Data are presented as the odds ratio (95% confidence interval). –, Not enough data to be pooled; CS, cesarean section; GDM, gestational diabetes mellitus; GH, gestational hypertension; LBW, low birthweight; PTB, preterm birth; SGA, small for gestational age.

All the bold values are statistically significant, with P < 0.05.

Sensitivity analysis was carried out to determine whether the aforementioned results were under the influence of a special study (Figures S2 and S3). For the outcome of GDM, no matter which study was eliminated, the results were meaningful. For the association between LSD and the outcome of CS and SGA, without the study of Weng et al. and Chaudhary et al., respectively, the pooled effect of LSD on CS and SGA was statistically significant. LSD was a risk factor for CS and a protective risk for SGA.

DISCUSSION

Good sleep during pregnancy is very important for both the pregnant mother and the fetus, but due to factors, such as hormones and body discomfort, during pregnancy, it is not easy to have healthy sleep. The recognition of the association between poor and excess sleep and pregnancy outcomes is essential. The meta‐analysis was carried out to explore the association between gestational sleep duration and adverse pregnancy outcomes. Differing from previous studies, this study was concerned with integrated pregnancy complications and fetal outcomes, including GDM, GH, CS, LBW, PTB and SGA. As suggested by the present study, sleep time was associated with pregnancy complications, specifically with an increased risk of GDM. Short sleep time increased the risk of GDM, whereas long sleep time contributed to the risk of GDM and CS, which reminds us to pay attention to pregnant women's sleep.

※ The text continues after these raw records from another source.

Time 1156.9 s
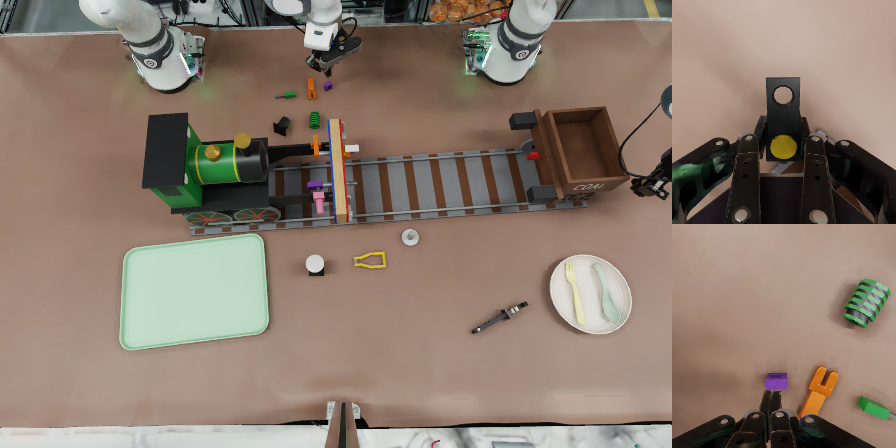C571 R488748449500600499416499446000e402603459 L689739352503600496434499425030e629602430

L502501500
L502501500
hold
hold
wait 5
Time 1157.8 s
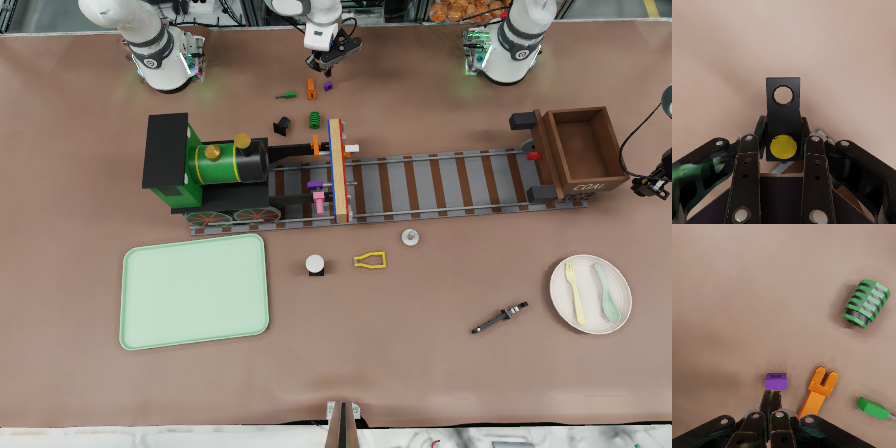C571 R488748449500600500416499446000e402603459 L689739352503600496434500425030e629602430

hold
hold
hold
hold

Studies have also found that pregnant women were more likely to have poor sleep quality and extreme sleep duration. According to a recent meta‐analysis, the average PSQI score is 6.07, and approximately half of expectant mothers suffer poor sleep quality. From the second trimester to the third trimester, the average PSQI score increased by 1.68 points, which showed that poor sleep quality was common during pregnancy . Recently, a systematic review confirmed that the prevalence of insomnia in the third trimester of pregnancy is 42.4%, which meant approximately one‐third of pregnant women failed to maintain enough sleep . Furthermore, sleep satisfaction and duration decline sharply after delivery, and are difficult to fully recover to pre‐pregnancy . It is important to clearly, definitively and comprehensively evaluate the association between gestational sleep time and pregnancy outcomes.

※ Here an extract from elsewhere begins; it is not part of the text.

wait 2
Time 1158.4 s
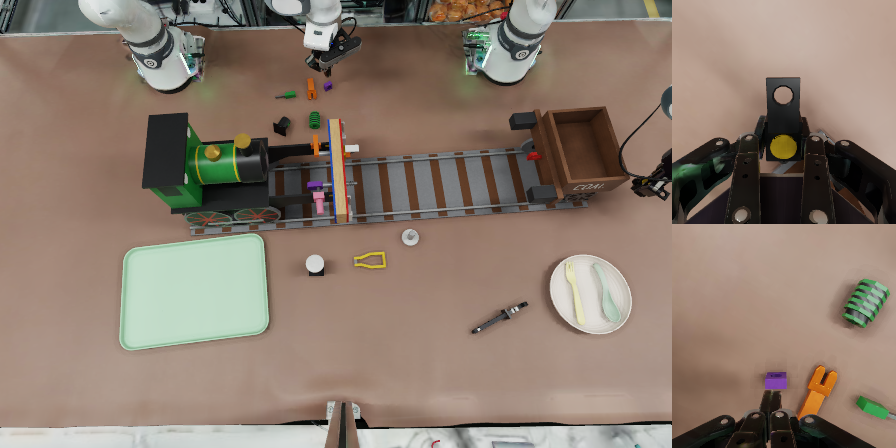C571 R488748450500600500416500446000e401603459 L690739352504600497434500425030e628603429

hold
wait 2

The results of the present study were not exactly consistent with the previous studies. For instance, a meta‐analysis clarified that there was a U‐shaped relationship between sleep time and PTB, whereas the present study did not . In addition, Zhang et al. carried out a review showing that pregnant women with 8 h of sleep had lower GDM risk. Whereas in the review by Xu et al. , long but not short sleep time was the risk factor for GDM. A recent systematic review and meta‐analysis found that short sleep time was significantly associated with the development of pre‐eclampsia, GDM, PTB and stillbirth . In this present study, compared with women with ASD not non‐SSD, women with SSD were associated with a significantly higher risk of GH. It is clear that evidence regarding the association between sleep duration and GH, CS and LBW is scant, and these studies reported a wide variation in results. The aforementioned varied findings might result from different study designs, definitions of short and long sleep duration, and group of reference.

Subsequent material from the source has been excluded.